The fact is that European production is no longer profitable in large parts. As shown in a study by consulting agency Roland Berger from 2018, considering the current level of prices, the production of, for example, an antibiotic cannot be operated economically or profitably in Europe at this time.
Therefore, joint action and efforts taken by all stakeholders is essential to halt the migration of pharmaceutical production abroad (mostly to Asia). At EU level, initial steps were already taken: The adoption of the SPC Manufacturing Waiver in 2019 has rectified one of the main obstacles to European pharmaceutical production. Previously, generic companies have been prohibited from manufacturing in Europe before the expiry of the so-called “Supplementary Protection Certificate“ (SPC) – which further facilitated the relocation of production abroad.
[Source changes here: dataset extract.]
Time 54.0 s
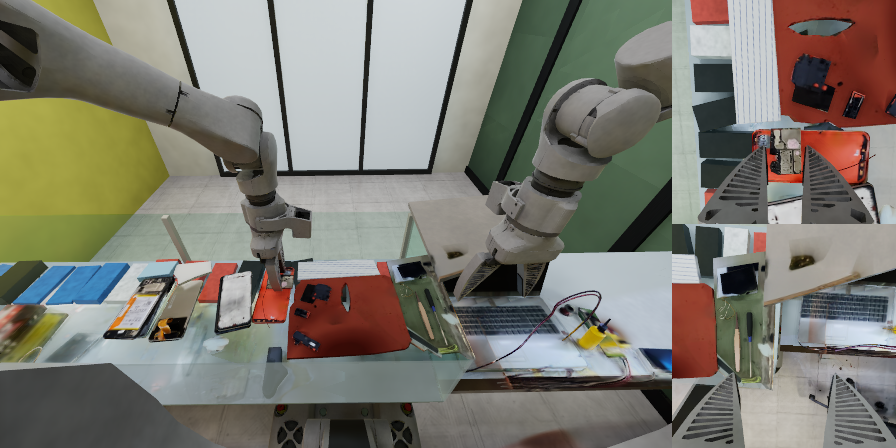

From 2022 onwards, manufacturers can now produce in Europe what they plan to sell in Europe when the SPC protection expires.
Now policy makers seek to take further measures. Federal Minister of Health Mr Jens Spahn has put the relocation of the production of critical medicines back to Europe on the agenda of the German EU Council Presidency in 2020. Together with the EU Commission, the European Parliament and the member states of the European Union, solutions must now be developed to strengthen the production of medicines "Made in Europe".